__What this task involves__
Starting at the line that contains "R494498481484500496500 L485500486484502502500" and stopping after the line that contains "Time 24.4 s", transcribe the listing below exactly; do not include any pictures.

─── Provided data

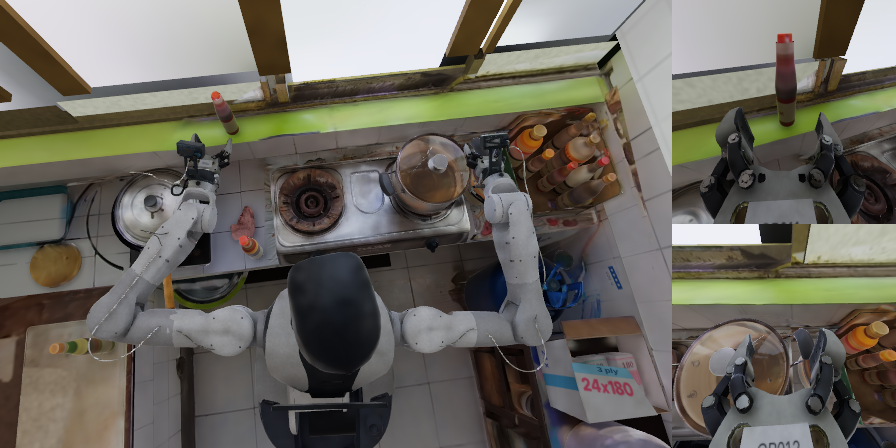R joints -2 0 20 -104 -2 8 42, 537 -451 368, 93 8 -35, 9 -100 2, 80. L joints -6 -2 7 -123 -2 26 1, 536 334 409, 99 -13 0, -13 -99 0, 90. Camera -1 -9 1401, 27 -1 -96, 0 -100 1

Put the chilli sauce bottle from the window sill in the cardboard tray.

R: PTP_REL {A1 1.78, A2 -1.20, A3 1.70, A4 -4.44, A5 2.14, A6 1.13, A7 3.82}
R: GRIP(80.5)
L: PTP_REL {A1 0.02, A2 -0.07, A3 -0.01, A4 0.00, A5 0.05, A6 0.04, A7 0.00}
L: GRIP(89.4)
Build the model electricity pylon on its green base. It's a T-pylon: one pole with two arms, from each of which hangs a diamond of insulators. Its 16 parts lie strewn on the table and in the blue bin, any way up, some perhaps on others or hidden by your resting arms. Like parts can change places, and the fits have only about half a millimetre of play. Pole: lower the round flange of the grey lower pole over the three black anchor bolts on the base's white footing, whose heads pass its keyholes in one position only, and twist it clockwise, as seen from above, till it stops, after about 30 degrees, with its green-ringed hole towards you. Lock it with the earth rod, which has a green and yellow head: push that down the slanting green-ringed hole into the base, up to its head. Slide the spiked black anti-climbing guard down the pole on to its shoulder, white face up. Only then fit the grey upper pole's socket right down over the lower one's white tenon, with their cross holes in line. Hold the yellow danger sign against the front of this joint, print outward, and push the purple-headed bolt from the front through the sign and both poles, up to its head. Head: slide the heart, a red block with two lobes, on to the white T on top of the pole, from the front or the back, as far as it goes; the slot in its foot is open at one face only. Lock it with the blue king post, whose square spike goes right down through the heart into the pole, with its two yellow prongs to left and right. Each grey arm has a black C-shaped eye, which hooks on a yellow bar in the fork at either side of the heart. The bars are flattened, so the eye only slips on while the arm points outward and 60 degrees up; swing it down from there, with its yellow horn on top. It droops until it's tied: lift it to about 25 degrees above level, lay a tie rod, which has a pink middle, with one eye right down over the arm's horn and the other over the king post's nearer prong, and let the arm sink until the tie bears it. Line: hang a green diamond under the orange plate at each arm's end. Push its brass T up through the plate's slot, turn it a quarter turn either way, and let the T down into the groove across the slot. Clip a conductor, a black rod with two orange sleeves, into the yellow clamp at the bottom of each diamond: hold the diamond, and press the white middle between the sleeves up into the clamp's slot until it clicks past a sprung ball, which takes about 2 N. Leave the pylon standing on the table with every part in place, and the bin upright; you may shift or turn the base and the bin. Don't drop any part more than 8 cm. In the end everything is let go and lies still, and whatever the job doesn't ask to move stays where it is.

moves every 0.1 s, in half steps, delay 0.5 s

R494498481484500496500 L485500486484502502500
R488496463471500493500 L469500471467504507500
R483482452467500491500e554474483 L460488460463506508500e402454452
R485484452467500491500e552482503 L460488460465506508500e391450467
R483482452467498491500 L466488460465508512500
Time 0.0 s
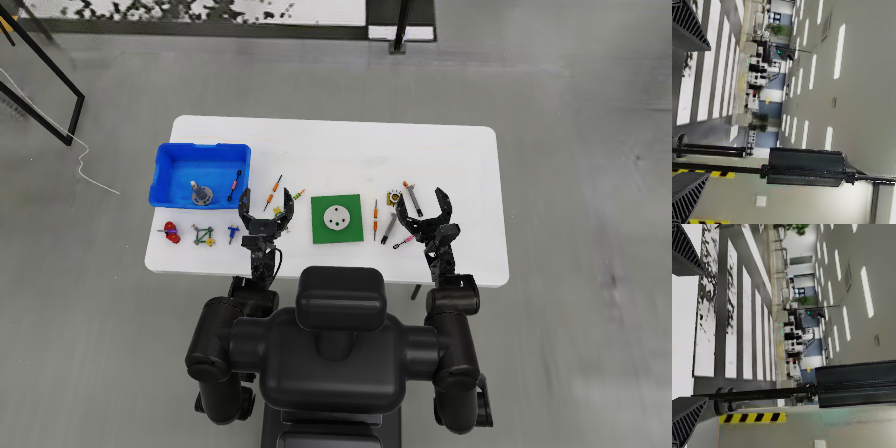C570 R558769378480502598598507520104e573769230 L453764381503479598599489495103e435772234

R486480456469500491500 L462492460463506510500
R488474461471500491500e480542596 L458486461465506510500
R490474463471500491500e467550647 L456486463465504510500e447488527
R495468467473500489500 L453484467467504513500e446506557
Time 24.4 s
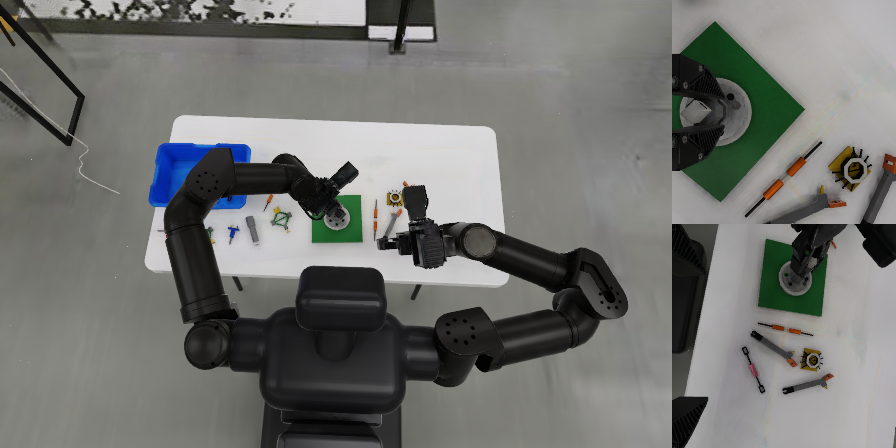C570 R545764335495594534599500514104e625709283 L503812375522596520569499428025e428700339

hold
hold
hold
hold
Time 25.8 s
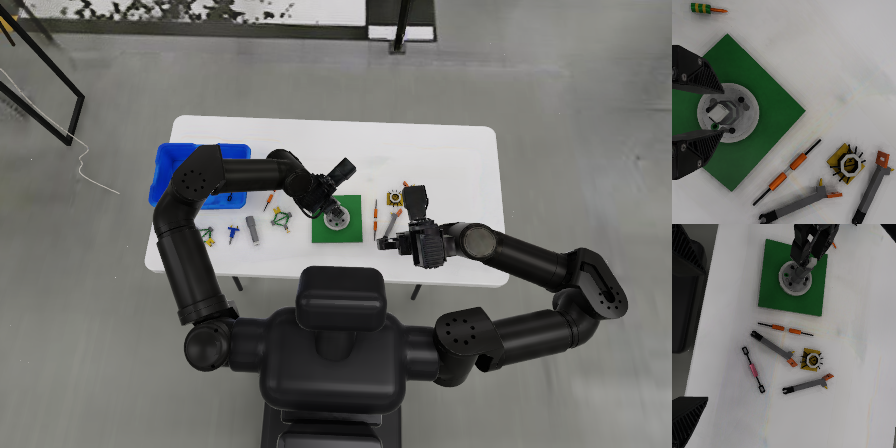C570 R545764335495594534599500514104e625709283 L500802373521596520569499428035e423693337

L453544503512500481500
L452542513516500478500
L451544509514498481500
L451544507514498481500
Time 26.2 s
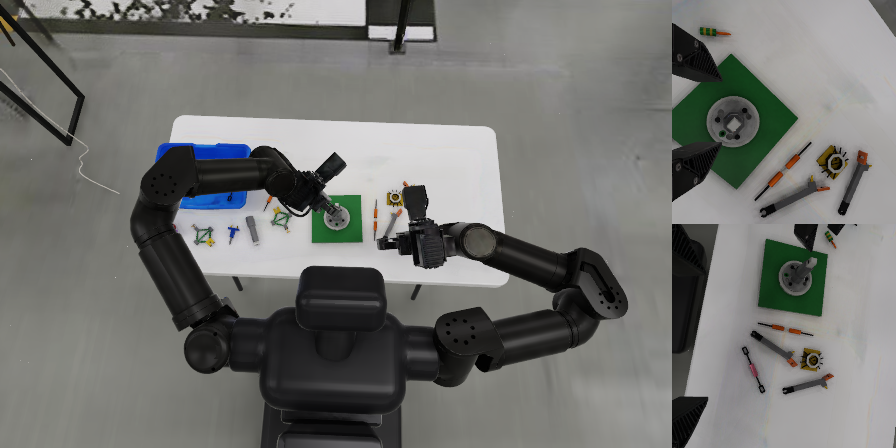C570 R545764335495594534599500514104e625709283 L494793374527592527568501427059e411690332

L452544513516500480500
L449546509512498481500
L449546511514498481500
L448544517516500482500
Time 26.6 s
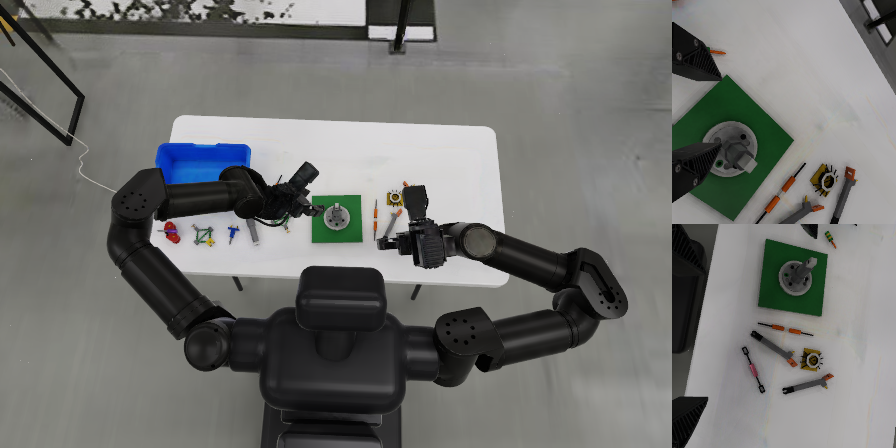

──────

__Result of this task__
R494498481484500496500 L485500486484502502500
R488496463471500493500 L469500471467504507500
R483482452467500491500e554474483 L460488460463506508500e402454452
R485484452467500491500e552482503 L460488460465506508500e391450467
R483482452467498491500 L466488460465508512500
Time 0.0 s
C570 R558769378480502598598507520104e573769230 L453764381503479598599489495103e435772234

R486480456469500491500 L462492460463506510500
R488474461471500491500e480542596 L458486461465506510500
R490474463471500491500e467550647 L456486463465504510500e447488527
R495468467473500489500 L453484467467504513500e446506557
Time 24.4 s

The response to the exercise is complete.